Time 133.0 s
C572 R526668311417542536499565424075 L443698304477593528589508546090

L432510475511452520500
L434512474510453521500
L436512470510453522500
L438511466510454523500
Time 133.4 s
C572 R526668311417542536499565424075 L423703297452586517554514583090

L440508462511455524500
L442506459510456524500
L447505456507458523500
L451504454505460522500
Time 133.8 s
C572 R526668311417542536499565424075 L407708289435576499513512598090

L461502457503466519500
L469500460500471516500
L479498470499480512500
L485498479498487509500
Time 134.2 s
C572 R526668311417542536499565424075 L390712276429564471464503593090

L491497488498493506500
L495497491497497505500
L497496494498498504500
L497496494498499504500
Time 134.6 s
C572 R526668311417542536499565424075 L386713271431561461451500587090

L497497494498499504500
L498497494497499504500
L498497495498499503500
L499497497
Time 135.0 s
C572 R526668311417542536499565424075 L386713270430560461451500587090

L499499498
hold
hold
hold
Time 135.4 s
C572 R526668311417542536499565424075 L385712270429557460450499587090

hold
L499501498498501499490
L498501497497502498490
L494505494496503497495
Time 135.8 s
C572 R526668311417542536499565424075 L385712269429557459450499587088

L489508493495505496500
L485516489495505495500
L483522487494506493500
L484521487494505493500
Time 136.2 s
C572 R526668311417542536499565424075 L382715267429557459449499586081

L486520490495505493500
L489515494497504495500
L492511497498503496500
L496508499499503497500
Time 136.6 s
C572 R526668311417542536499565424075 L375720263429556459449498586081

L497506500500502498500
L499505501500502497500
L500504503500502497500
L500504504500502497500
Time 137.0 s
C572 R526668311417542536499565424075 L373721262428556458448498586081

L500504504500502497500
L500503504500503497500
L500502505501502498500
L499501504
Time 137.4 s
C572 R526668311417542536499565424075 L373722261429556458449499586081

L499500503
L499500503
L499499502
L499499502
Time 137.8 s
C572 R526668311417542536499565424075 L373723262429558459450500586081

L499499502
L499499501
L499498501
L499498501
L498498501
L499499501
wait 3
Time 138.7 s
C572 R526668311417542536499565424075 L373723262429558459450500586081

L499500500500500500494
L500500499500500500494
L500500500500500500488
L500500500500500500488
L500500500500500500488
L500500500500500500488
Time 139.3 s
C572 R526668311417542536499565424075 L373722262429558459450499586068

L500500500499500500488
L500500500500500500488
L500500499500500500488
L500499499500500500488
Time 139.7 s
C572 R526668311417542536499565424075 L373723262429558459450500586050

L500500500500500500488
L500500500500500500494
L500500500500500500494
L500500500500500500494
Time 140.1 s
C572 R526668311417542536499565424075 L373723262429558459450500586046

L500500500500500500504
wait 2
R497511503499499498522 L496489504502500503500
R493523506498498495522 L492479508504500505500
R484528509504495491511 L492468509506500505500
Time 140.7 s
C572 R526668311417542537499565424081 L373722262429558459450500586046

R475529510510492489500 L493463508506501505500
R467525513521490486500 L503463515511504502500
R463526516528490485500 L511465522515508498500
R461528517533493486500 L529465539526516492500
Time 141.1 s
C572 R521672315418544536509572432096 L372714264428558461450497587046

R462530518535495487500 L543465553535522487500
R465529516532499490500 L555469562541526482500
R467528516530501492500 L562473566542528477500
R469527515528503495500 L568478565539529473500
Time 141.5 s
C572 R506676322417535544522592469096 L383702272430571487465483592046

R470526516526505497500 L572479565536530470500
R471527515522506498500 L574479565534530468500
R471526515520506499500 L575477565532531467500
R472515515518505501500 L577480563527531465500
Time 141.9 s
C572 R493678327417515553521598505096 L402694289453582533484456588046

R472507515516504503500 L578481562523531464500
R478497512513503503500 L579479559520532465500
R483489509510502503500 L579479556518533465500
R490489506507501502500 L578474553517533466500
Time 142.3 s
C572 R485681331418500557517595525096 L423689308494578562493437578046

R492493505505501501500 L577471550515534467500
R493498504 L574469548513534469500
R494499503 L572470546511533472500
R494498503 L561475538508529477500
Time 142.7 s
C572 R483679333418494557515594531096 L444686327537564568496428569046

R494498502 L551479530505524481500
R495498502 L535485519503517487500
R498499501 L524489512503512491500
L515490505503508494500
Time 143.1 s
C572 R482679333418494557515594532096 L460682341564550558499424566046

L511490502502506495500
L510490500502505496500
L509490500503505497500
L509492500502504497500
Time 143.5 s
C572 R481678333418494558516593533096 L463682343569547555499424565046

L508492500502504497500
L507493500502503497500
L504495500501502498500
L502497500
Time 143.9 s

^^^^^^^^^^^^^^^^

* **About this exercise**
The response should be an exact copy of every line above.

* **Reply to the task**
Time 133.0 s
C572 R526668311417542536499565424075 L443698304477593528589508546090

L432510475511452520500
L434512474510453521500
L436512470510453522500
L438511466510454523500
Time 133.4 s
C572 R526668311417542536499565424075 L423703297452586517554514583090

L440508462511455524500
L442506459510456524500
L447505456507458523500
L451504454505460522500
Time 133.8 s
C572 R526668311417542536499565424075 L407708289435576499513512598090

L461502457503466519500
L469500460500471516500
L479498470499480512500
L485498479498487509500
Time 134.2 s
C572 R526668311417542536499565424075 L390712276429564471464503593090

L491497488498493506500
L495497491497497505500
L497496494498498504500
L497496494498499504500
Time 134.6 s
C572 R526668311417542536499565424075 L386713271431561461451500587090

L497497494498499504500
L498497494497499504500
L498497495498499503500
L499497497
Time 135.0 s
C572 R526668311417542536499565424075 L386713270430560461451500587090

L499499498
hold
hold
hold
Time 135.4 s
C572 R526668311417542536499565424075 L385712270429557460450499587090

hold
L499501498498501499490
L498501497497502498490
L494505494496503497495
Time 135.8 s
C572 R526668311417542536499565424075 L385712269429557459450499587088

L489508493495505496500
L485516489495505495500
L483522487494506493500
L484521487494505493500
Time 136.2 s
C572 R526668311417542536499565424075 L382715267429557459449499586081

L486520490495505493500
L489515494497504495500
L492511497498503496500
L496508499499503497500
Time 136.6 s
C572 R526668311417542536499565424075 L375720263429556459449498586081

L497506500500502498500
L499505501500502497500
L500504503500502497500
L500504504500502497500
Time 137.0 s
C572 R526668311417542536499565424075 L373721262428556458448498586081

L500504504500502497500
L500503504500503497500
L500502505501502498500
L499501504
Time 137.4 s
C572 R526668311417542536499565424075 L373722261429556458449499586081

L499500503
L499500503
L499499502
L499499502
Time 137.8 s
C572 R526668311417542536499565424075 L373723262429558459450500586081

L499499502
L499499501
L499498501
L499498501
L498498501
L499499501
wait 3
Time 138.7 s
C572 R526668311417542536499565424075 L373723262429558459450500586081

L499500500500500500494
L500500499500500500494
L500500500500500500488
L500500500500500500488
L500500500500500500488
L500500500500500500488
Time 139.3 s
C572 R526668311417542536499565424075 L373722262429558459450499586068

L500500500499500500488
L500500500500500500488
L500500499500500500488
L500499499500500500488
Time 139.7 s
C572 R526668311417542536499565424075 L373723262429558459450500586050

L500500500500500500488
L500500500500500500494
L500500500500500500494
L500500500500500500494
Time 140.1 s
C572 R526668311417542536499565424075 L373723262429558459450500586046

L500500500500500500504
wait 2
R497511503499499498522 L496489504502500503500
R493523506498498495522 L492479508504500505500
R484528509504495491511 L492468509506500505500
Time 140.7 s
C572 R526668311417542537499565424081 L373722262429558459450500586046

R475529510510492489500 L493463508506501505500
R467525513521490486500 L503463515511504502500
R463526516528490485500 L511465522515508498500
R461528517533493486500 L529465539526516492500
Time 141.1 s
C572 R521672315418544536509572432096 L372714264428558461450497587046

R462530518535495487500 L543465553535522487500
R465529516532499490500 L555469562541526482500
R467528516530501492500 L562473566542528477500
R469527515528503495500 L568478565539529473500
Time 141.5 s
C572 R506676322417535544522592469096 L383702272430571487465483592046

R470526516526505497500 L572479565536530470500
R471527515522506498500 L574479565534530468500
R471526515520506499500 L575477565532531467500
R472515515518505501500 L577480563527531465500
Time 141.9 s
C572 R493678327417515553521598505096 L402694289453582533484456588046

R472507515516504503500 L578481562523531464500
R478497512513503503500 L579479559520532465500
R483489509510502503500 L579479556518533465500
R490489506507501502500 L578474553517533466500
Time 142.3 s
C572 R485681331418500557517595525096 L423689308494578562493437578046

R492493505505501501500 L577471550515534467500
R493498504 L574469548513534469500
R494499503 L572470546511533472500
R494498503 L561475538508529477500
Time 142.7 s
C572 R483679333418494557515594531096 L444686327537564568496428569046

R494498502 L551479530505524481500
R495498502 L535485519503517487500
R498499501 L524489512503512491500
L515490505503508494500
Time 143.1 s
C572 R482679333418494557515594532096 L460682341564550558499424566046

L511490502502506495500
L510490500502505496500
L509490500503505497500
L509492500502504497500
Time 143.5 s
C572 R481678333418494558516593533096 L463682343569547555499424565046

L508492500502504497500
L507493500502503497500
L504495500501502498500
L502497500
Time 143.9 s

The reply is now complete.